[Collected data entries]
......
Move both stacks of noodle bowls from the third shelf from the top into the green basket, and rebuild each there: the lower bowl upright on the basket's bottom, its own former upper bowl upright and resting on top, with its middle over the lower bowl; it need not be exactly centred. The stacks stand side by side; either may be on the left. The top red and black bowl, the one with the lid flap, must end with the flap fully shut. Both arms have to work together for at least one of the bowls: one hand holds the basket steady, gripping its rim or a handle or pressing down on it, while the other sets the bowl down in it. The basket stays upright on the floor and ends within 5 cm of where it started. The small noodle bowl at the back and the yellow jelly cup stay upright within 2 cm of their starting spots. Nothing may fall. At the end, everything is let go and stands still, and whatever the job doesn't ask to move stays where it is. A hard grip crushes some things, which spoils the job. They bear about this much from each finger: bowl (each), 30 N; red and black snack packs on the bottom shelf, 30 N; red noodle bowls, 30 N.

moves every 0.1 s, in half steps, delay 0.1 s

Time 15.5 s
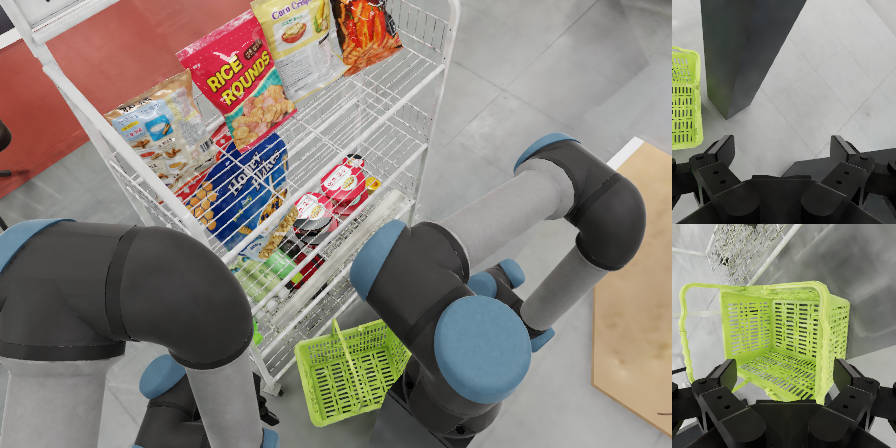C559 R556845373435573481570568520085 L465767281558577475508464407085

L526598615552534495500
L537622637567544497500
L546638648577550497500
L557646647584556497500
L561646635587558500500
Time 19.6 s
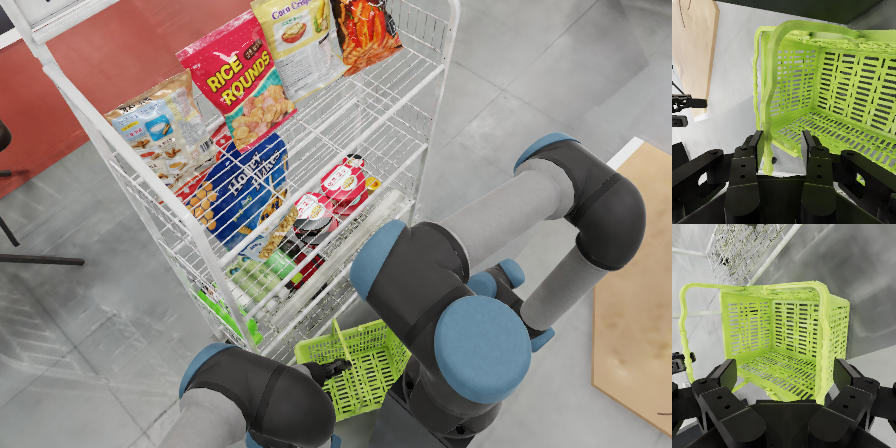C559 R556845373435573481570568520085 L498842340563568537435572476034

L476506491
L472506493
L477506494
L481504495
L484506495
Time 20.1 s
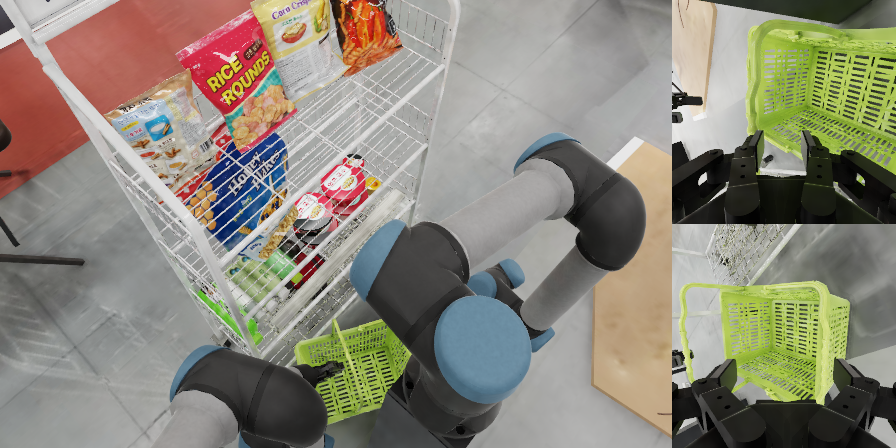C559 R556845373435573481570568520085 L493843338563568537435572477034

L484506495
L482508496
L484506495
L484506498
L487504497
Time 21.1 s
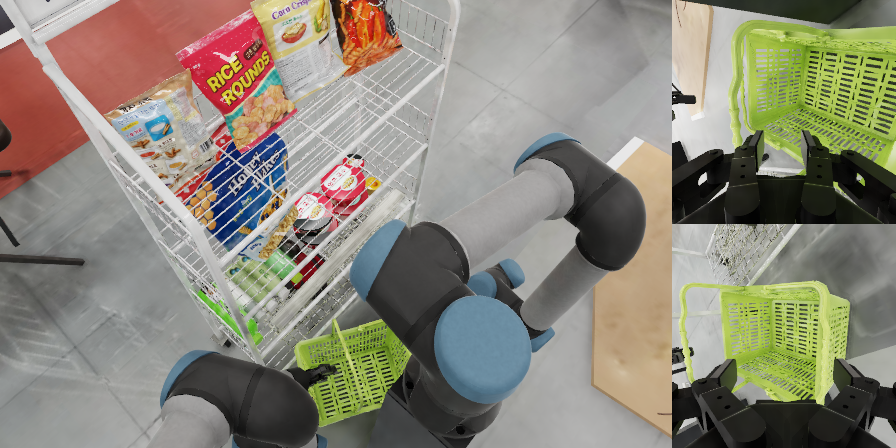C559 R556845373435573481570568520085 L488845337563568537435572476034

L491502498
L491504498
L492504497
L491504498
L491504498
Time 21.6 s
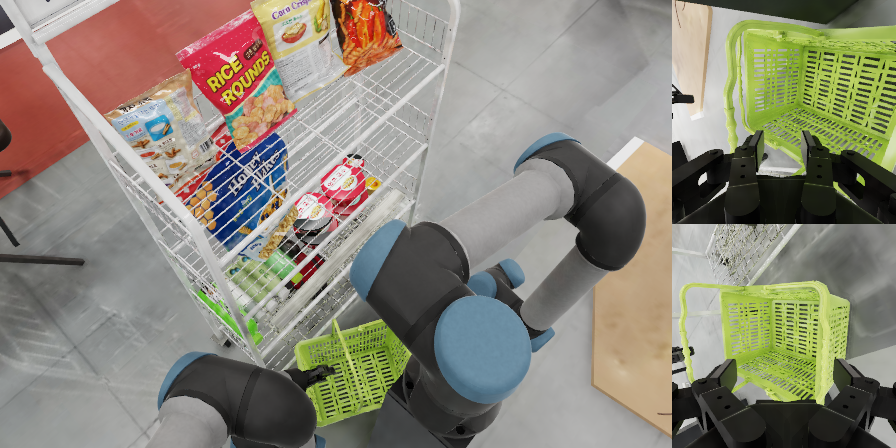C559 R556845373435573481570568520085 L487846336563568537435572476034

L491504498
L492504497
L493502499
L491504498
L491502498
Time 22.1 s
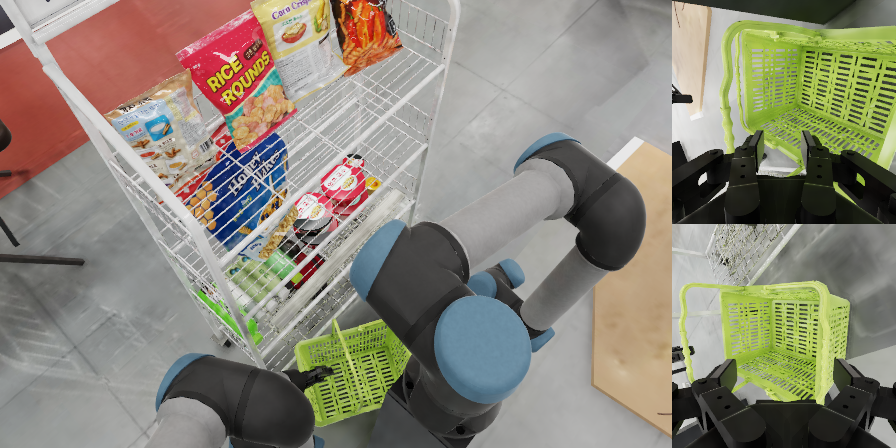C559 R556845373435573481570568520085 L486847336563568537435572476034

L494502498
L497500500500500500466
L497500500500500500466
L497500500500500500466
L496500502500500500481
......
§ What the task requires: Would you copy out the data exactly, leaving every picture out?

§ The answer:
Move both stacks of noodle bowls from the third shelf from the top into the green basket, and rebuild each there: the lower bowl upright on the basket's bottom, its own former upper bowl upright and resting on top, with its middle over the lower bowl; it need not be exactly centred. The stacks stand side by side; either may be on the left. The top red and black bowl, the one with the lid flap, must end with the flap fully shut. Both arms have to work together for at least one of the bowls: one hand holds the basket steady, gripping its rim or a handle or pressing down on it, while the other sets the bowl down in it. The basket stays upright on the floor and ends within 5 cm of where it started. The small noodle bowl at the back and the yellow jelly cup stay upright within 2 cm of their starting spots. Nothing may fall. At the end, everything is let go and stands still, and whatever the job doesn't ask to move stays where it is. A hard grip crushes some things, which spoils the job. They bear about this much from each finger: bowl (each), 30 N; red and black snack packs on the bottom shelf, 30 N; red noodle bowls, 30 N.

moves every 0.1 s, in half steps, delay 0.1 s

Time 15.5 s
C559 R556845373435573481570568520085 L465767281558577475508464407085

L526598615552534495500
L537622637567544497500
L546638648577550497500
L557646647584556497500
L561646635587558500500
Time 19.6 s
C559 R556845373435573481570568520085 L498842340563568537435572476034

L476506491
L472506493
L477506494
L481504495
L484506495
Time 20.1 s
C559 R556845373435573481570568520085 L493843338563568537435572477034

L484506495
L482508496
L484506495
L484506498
L487504497
Time 21.1 s
C559 R556845373435573481570568520085 L488845337563568537435572476034

L491502498
L491504498
L492504497
L491504498
L491504498
Time 21.6 s
C559 R556845373435573481570568520085 L487846336563568537435572476034

L491504498
L492504497
L493502499
L491504498
L491502498
Time 22.1 s
C559 R556845373435573481570568520085 L486847336563568537435572476034

L494502498
L497500500500500500466
L497500500500500500466
L497500500500500500466
L496500502500500500481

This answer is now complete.